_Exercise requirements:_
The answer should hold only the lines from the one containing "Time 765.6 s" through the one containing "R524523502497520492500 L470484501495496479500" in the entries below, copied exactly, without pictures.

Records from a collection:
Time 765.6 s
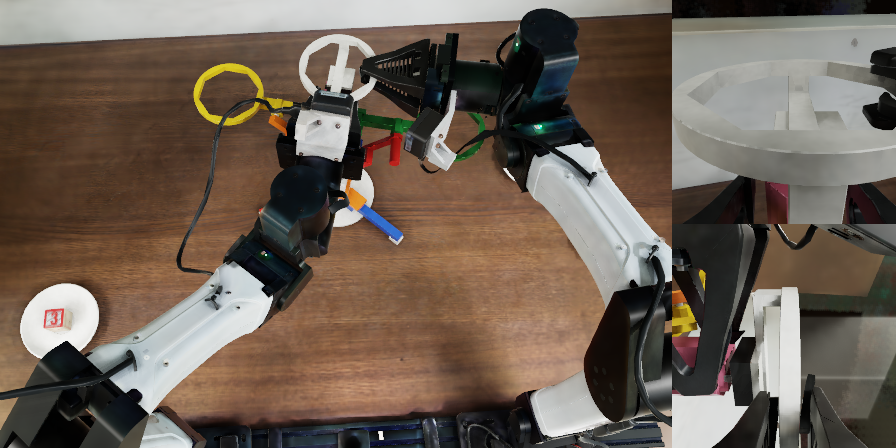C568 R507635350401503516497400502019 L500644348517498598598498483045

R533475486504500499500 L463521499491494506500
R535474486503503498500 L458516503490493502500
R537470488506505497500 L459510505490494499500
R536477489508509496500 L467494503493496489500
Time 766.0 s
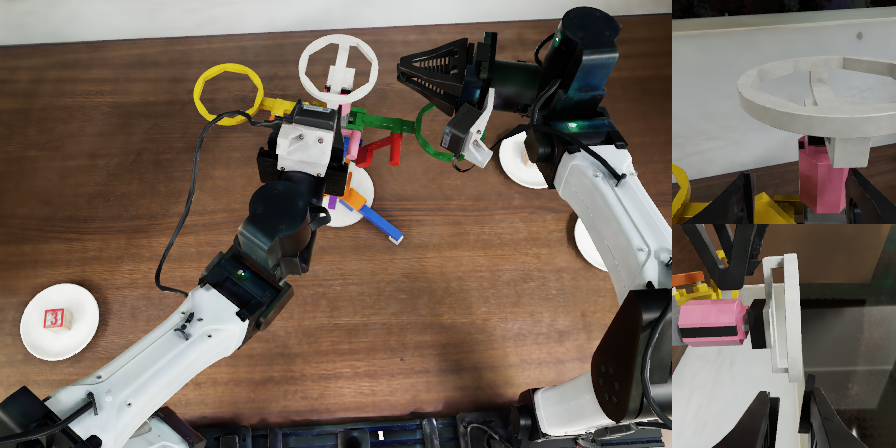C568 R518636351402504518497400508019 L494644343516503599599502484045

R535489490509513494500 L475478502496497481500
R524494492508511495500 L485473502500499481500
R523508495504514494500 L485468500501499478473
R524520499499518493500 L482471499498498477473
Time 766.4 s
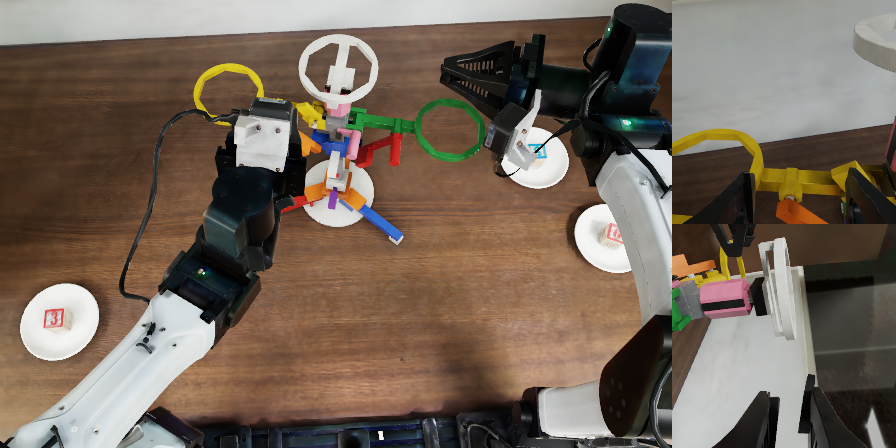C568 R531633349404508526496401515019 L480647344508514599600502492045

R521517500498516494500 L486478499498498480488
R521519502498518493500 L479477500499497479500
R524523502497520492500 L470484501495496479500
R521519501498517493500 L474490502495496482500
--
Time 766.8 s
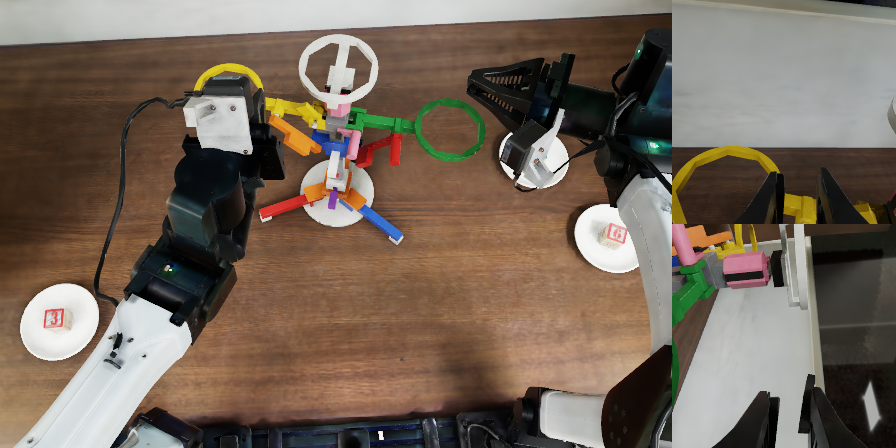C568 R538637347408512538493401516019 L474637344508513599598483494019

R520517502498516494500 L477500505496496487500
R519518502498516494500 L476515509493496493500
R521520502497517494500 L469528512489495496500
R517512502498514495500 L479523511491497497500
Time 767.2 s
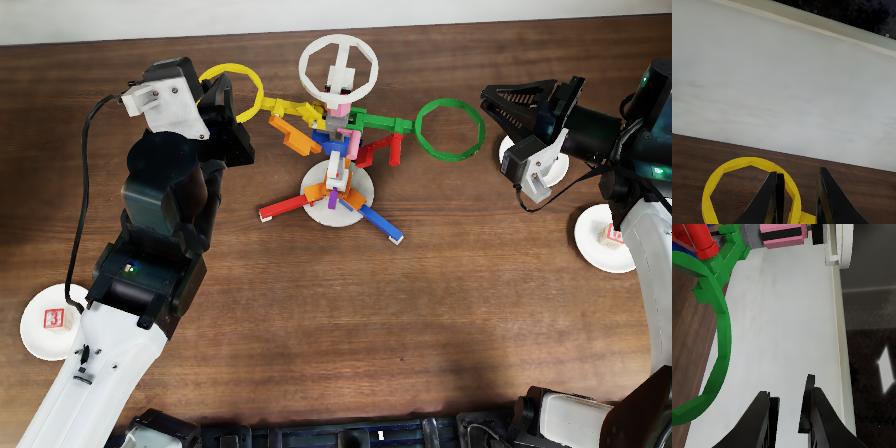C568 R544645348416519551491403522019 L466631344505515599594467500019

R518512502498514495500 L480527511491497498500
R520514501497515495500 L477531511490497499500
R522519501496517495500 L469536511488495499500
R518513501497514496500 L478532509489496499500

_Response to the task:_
Time 765.6 s
C568 R507635350401503516497400502019 L500644348517498598598498483045

R533475486504500499500 L463521499491494506500
R535474486503503498500 L458516503490493502500
R537470488506505497500 L459510505490494499500
R536477489508509496500 L467494503493496489500
Time 766.0 s
C568 R518636351402504518497400508019 L494644343516503599599502484045

R535489490509513494500 L475478502496497481500
R524494492508511495500 L485473502500499481500
R523508495504514494500 L485468500501499478473
R524520499499518493500 L482471499498498477473
Time 766.4 s
C568 R531633349404508526496401515019 L480647344508514599600502492045

R521517500498516494500 L486478499498498480488
R521519502498518493500 L479477500499497479500
R524523502497520492500 L470484501495496479500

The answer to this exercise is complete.